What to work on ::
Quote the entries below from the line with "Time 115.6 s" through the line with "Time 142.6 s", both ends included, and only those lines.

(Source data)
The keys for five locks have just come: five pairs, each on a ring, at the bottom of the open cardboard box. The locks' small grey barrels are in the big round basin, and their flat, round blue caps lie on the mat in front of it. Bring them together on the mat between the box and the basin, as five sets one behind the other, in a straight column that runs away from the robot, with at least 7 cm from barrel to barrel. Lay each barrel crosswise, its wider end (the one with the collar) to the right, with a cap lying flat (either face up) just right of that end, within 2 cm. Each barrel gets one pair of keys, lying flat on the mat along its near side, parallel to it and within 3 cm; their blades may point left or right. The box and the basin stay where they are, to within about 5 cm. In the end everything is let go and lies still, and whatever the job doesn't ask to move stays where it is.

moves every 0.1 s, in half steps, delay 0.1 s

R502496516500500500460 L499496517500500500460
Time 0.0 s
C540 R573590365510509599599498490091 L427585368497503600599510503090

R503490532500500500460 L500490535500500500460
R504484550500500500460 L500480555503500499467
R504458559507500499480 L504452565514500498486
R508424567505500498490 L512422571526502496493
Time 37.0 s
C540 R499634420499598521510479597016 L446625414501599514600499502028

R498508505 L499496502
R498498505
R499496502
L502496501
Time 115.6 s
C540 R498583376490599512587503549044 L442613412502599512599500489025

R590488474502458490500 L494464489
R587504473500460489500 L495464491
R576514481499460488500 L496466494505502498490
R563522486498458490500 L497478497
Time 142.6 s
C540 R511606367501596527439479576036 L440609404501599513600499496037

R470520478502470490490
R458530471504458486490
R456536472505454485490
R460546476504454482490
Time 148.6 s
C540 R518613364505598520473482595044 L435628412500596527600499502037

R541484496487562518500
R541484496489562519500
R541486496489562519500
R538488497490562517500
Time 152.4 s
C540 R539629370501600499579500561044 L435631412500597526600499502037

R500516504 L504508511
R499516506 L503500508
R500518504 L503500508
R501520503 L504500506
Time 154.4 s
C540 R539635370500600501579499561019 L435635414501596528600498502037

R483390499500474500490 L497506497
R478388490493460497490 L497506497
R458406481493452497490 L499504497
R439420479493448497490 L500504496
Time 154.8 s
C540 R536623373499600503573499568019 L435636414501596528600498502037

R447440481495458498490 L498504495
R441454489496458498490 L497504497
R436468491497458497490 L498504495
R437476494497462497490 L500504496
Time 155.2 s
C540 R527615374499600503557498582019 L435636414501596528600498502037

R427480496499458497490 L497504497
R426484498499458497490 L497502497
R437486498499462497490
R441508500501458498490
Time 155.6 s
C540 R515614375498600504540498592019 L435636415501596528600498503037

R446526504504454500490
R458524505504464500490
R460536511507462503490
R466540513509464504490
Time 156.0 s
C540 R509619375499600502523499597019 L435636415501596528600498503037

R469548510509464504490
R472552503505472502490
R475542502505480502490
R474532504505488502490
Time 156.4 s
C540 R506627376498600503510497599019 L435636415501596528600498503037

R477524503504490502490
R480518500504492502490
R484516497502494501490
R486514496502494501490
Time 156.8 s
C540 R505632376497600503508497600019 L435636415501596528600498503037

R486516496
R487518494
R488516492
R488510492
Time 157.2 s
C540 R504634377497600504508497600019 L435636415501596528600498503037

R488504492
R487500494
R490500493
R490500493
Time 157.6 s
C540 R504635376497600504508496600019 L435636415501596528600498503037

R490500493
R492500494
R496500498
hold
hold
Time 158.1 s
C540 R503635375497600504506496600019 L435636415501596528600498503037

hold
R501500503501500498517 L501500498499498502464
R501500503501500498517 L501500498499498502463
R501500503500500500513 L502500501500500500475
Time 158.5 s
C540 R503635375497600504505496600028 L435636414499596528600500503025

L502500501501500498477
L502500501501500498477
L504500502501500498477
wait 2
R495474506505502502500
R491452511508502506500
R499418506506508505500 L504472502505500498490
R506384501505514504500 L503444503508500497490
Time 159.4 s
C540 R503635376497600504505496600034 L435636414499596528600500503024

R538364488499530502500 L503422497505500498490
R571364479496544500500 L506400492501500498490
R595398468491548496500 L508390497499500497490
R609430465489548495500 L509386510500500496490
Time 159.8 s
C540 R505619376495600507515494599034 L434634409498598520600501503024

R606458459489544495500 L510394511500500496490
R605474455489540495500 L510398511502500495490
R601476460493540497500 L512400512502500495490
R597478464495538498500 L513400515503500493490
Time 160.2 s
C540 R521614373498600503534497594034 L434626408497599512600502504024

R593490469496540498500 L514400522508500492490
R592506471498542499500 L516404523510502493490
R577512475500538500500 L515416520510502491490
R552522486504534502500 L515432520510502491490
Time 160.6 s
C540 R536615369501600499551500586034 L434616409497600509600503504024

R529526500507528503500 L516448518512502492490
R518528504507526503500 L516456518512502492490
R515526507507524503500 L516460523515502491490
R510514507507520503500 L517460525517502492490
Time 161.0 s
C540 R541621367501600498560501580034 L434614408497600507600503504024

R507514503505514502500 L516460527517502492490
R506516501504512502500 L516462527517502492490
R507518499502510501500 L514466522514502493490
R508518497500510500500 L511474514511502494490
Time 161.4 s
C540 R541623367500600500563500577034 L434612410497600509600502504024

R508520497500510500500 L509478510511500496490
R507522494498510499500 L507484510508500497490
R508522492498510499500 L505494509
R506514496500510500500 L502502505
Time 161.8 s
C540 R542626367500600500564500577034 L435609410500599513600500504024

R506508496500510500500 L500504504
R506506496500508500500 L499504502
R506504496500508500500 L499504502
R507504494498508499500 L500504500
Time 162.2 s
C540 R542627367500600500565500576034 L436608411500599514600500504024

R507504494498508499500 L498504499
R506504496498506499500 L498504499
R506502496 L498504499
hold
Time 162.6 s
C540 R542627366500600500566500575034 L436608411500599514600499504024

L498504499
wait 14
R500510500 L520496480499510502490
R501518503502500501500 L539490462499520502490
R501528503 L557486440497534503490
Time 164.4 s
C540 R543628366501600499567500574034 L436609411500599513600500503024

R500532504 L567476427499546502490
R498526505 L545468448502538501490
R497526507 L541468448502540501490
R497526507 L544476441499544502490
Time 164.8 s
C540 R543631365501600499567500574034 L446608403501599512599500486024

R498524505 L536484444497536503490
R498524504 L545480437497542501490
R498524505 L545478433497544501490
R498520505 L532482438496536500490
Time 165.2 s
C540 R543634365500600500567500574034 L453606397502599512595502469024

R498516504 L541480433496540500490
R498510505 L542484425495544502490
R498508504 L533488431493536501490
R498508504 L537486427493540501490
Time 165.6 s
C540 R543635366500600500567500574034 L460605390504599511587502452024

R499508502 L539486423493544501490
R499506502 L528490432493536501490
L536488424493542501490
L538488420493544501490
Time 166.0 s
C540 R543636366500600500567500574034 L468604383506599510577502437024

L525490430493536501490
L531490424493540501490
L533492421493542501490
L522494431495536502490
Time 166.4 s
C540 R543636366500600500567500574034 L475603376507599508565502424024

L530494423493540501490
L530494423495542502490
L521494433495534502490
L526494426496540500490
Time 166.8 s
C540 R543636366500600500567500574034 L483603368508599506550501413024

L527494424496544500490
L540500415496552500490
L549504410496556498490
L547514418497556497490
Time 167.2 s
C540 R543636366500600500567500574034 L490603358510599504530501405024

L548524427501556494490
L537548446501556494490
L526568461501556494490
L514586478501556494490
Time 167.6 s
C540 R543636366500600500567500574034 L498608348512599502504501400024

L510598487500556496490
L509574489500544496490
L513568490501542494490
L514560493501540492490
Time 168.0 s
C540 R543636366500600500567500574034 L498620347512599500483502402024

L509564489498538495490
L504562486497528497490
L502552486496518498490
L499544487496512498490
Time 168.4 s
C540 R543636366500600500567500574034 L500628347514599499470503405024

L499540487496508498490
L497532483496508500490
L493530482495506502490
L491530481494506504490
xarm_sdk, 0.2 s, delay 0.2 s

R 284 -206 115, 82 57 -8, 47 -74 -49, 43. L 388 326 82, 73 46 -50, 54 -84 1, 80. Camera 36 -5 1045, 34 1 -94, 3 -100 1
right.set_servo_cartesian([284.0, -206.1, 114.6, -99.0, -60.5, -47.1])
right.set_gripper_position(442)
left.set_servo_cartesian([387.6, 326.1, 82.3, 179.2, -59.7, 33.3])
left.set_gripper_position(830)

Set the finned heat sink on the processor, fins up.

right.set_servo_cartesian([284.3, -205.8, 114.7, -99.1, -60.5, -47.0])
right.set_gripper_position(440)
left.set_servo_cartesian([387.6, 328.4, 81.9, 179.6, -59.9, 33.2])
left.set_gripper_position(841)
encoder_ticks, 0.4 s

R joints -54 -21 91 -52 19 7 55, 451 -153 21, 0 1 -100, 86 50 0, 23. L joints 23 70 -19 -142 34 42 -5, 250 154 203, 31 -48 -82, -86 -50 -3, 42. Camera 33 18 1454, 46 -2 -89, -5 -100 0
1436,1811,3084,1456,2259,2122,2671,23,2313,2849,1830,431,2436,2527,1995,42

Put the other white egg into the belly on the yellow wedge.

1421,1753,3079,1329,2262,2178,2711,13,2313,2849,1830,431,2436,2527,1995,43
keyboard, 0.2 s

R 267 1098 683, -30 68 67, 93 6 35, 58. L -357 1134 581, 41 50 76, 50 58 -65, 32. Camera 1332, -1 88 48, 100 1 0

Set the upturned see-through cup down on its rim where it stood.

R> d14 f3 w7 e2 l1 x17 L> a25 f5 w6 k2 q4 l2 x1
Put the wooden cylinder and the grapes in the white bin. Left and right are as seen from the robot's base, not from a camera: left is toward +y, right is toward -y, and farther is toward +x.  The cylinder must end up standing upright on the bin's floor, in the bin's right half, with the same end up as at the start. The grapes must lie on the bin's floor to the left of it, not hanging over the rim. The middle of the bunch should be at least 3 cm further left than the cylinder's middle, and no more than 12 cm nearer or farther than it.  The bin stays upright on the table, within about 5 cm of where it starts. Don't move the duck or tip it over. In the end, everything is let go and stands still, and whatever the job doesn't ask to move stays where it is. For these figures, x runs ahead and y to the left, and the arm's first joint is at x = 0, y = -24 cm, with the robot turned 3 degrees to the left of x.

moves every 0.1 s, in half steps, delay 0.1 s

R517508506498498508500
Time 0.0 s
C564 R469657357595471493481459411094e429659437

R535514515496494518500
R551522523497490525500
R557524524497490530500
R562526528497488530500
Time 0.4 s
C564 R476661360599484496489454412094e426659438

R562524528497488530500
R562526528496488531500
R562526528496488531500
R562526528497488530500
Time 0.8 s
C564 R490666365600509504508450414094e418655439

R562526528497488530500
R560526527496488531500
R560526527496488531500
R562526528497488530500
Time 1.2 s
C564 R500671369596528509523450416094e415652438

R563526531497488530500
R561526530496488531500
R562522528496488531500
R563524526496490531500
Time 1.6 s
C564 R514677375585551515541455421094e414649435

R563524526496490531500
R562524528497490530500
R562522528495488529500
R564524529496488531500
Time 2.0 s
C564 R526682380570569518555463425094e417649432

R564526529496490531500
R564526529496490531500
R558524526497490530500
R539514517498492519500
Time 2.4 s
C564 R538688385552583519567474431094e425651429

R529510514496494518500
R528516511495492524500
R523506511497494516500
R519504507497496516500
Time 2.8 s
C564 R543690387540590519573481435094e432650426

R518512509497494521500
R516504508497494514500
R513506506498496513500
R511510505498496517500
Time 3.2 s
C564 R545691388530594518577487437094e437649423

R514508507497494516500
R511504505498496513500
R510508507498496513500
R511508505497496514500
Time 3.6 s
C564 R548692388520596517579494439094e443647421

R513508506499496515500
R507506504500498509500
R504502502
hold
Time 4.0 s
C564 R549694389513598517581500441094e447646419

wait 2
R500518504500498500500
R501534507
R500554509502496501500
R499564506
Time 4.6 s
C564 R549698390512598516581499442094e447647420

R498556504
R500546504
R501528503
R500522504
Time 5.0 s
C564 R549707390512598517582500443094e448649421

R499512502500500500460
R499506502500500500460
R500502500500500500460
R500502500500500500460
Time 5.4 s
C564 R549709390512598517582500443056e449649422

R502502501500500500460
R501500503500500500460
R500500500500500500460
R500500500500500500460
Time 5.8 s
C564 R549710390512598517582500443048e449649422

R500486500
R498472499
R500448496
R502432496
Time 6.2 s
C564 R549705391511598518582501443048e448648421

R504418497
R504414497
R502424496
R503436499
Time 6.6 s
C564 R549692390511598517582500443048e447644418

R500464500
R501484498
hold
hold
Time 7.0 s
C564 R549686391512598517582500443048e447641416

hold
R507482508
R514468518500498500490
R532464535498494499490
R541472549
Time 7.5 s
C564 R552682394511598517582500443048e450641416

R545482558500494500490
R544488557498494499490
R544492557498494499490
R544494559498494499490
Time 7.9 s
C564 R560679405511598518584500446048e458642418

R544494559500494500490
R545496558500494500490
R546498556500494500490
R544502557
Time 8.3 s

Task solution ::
Time 115.6 s
C540 R498583376490599512587503549044 L442613412502599512599500489025

R590488474502458490500 L494464489
R587504473500460489500 L495464491
R576514481499460488500 L496466494505502498490
R563522486498458490500 L497478497
Time 142.6 s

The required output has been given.